Fracking: One man’s meat is another man’s poison

by Jay Caboz 0

Every day, they fight cutting winds and soaring temperatures in bone-dry valleys to nurture their stock. To the visitor, the Karoo is a barren place between Cape Town and Johannesburg. Here the communities are small, Twitter is scarce and there are more goats than people. Soon there could be more rumbling trucks than goats.

(READ MORE: What is fracking?)

This is all because of a mining method called hydraulic fracturing, or fracking. It’s been hailed a savior of the United States (US) economy, during the 2008 recession, making it one of the largest producers of natural gas in the world. It is now on its way to South Africa, because the government and oil and gas companies believe, beneath the Karoo, lies an estimated 30 trillion cubic feet (tcf) of natural gas; enough to fuel the country’s economy for up to 20-30 years. It could also bring 100 billion US dollars and thousands of jobs.

(WATCH VIDEO: Natural gas key to S.Africa’s energy crisis)


For some, like Harry Memese, who grew up in the small town of Graaff Reinet, in the heart of the Karoo, the sound of thousands of trucks full of gas grinding along the highways could be music to his ears.

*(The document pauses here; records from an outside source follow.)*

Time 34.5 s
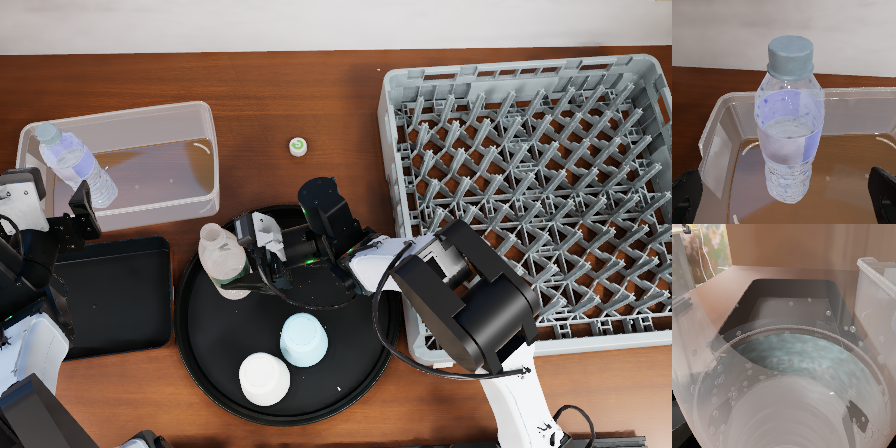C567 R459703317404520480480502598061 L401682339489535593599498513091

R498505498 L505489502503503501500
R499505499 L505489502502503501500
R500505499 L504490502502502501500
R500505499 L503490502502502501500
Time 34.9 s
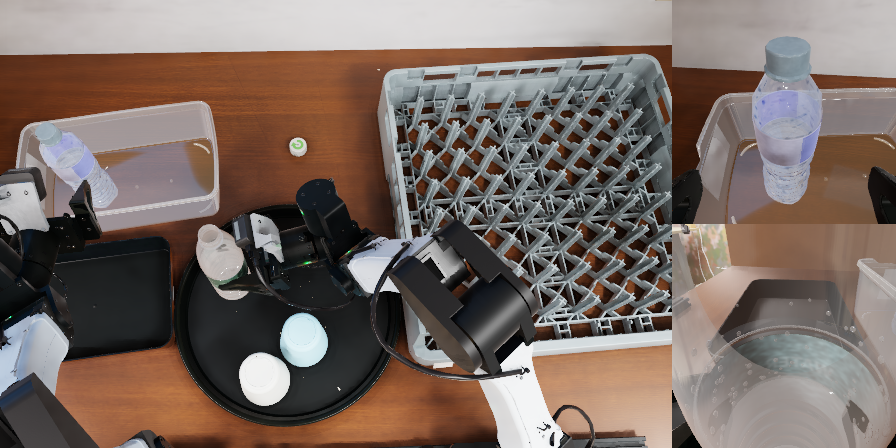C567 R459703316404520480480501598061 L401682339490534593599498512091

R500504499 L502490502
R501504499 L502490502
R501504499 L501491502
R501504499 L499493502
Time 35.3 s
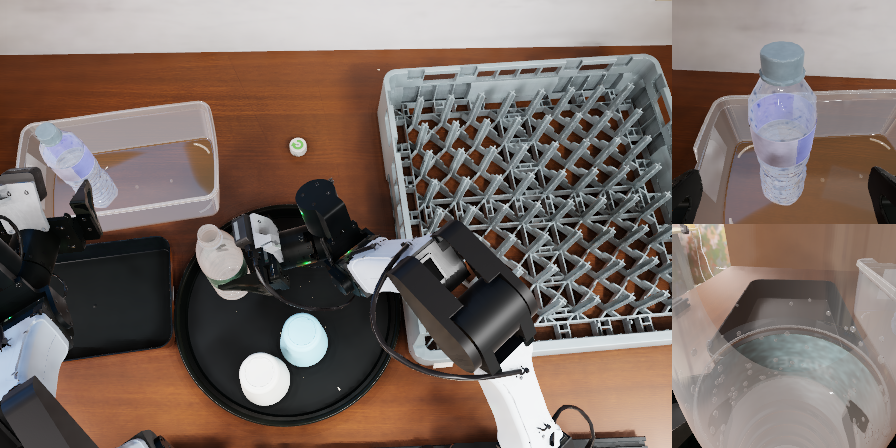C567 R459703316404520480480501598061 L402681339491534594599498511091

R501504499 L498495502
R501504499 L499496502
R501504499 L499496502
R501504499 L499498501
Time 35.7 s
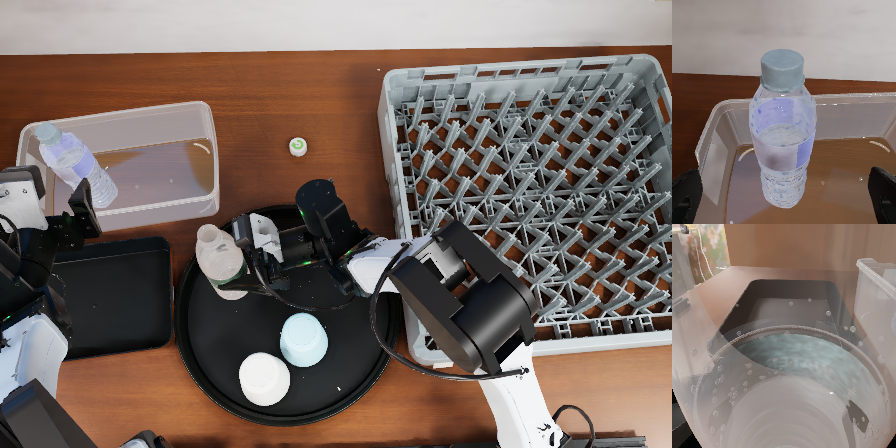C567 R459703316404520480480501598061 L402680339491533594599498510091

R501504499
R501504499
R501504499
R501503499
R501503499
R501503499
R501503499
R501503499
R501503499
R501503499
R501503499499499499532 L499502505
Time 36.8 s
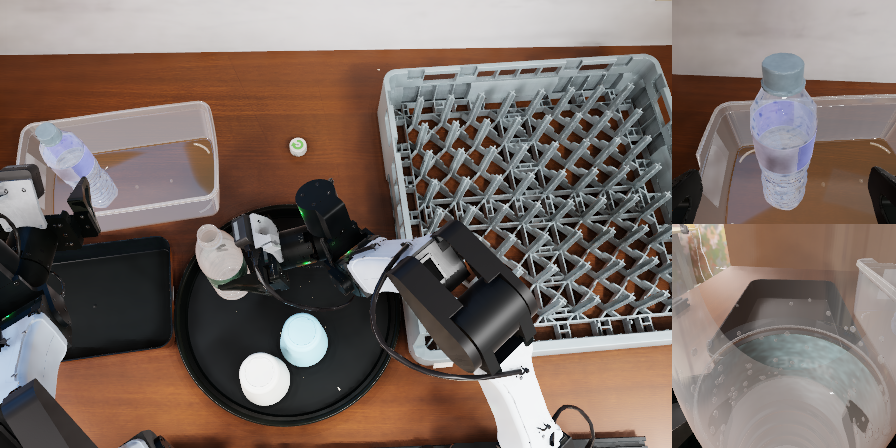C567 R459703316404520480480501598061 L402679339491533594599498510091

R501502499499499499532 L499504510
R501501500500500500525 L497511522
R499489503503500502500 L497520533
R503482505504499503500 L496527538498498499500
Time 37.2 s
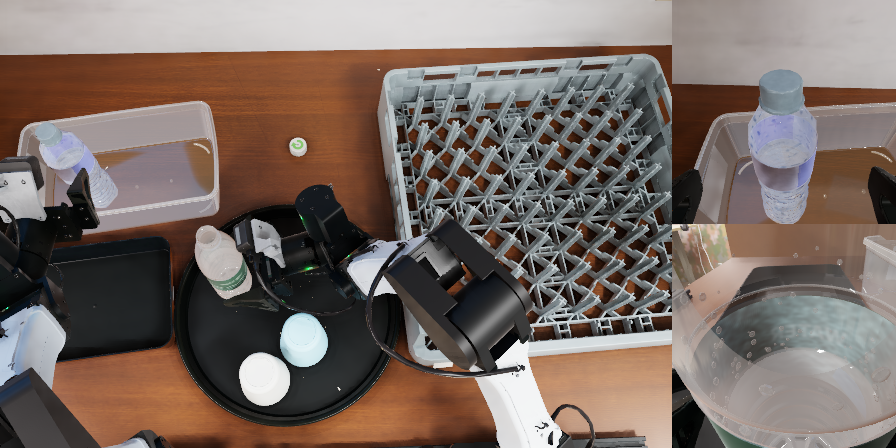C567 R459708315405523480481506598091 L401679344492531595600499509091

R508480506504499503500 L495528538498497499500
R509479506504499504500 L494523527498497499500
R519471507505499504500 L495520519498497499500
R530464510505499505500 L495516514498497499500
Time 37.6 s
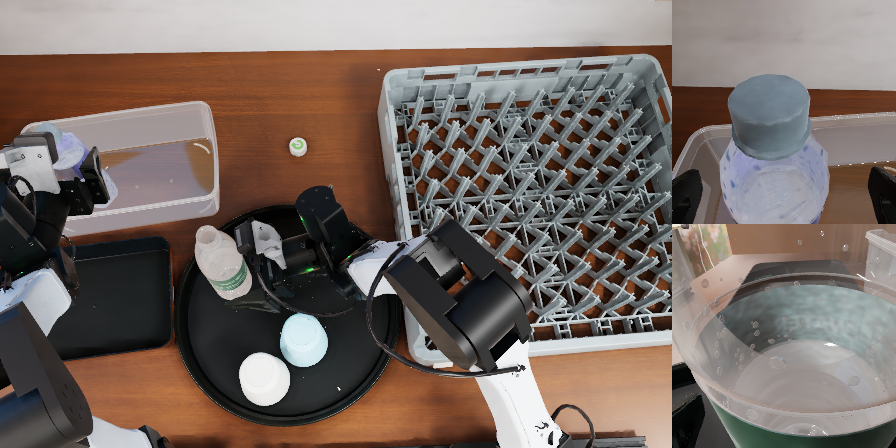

“I have worked as a petrol cashier for eight years, there is no job other than that in Graaff Reinet. The people are suffering. There are 30 youths here where I live, and only two of them are working in my street. Fracking is going to help the people get jobs. If you look around our townships, like here in Graaff Reinet, and the rest of the Eastern Cape, people are not working. Fracking is supposed to bring in 300,000 more jobs. If you look at the people, at least there is something they are going to earn,” says the 33-year-old.

Grey hair, from a life harder than the land he grew up in, makes Memese look older than he is. His life is a struggle and the 420 US dollars-a-month he earns is barely enough to feed his wife, children and younger brother. The promise of fracking could mean a new lease of life for his family. He dreams of seeing his 19-year-old brother Ayanda one day qualifying as an electrical engineer on a fracking well.

(READ MORE: Gas could fuel Africa’s growth)


No one really knows how much shale gas is in the Karoo. When estimates emerged in 2010, Econometrix, South Africa’s largest independent macro-economic consulting firm, believed there was 485 tcf, enough to make South Africa the fifth largest producer in the world. 

But these days the figure is more modest. Another task team set by the Department of Mineral Resources (DMR), in September 2012, spearheaded by the Petroleum Oil and Gas Corporation of South Africa (PetroSA), believes there is a mere 30 tcf.

(READ MORE: The issues of fracking in South Africa)

No matter the figure, companies want to explore large quantities of land. Shell, the largest bidder in the Karoo, wants to frack 90,000 square kilometers – the size of Sierra Leone.

(READ MORE: Shell closer to fracking plans in S.Africa)

“It’s a potential resource. It certainly can be a big player. Scientists initially thought it was 485 tcf but the latest from the same people is 370 tcf. If you listen to petroleum companies talking it could be fractions of that. To put things into scale, PetroSA has been running on 1 tcf for their gas to liquid plant in Mossel Bay. The challenging thing for South Africa is the environmental impact and the regulations. No one knows what’s going to happen there,” says Chris Bredenhann, PricewaterhouseCoopers’ oil and gas advisory leader in Africa.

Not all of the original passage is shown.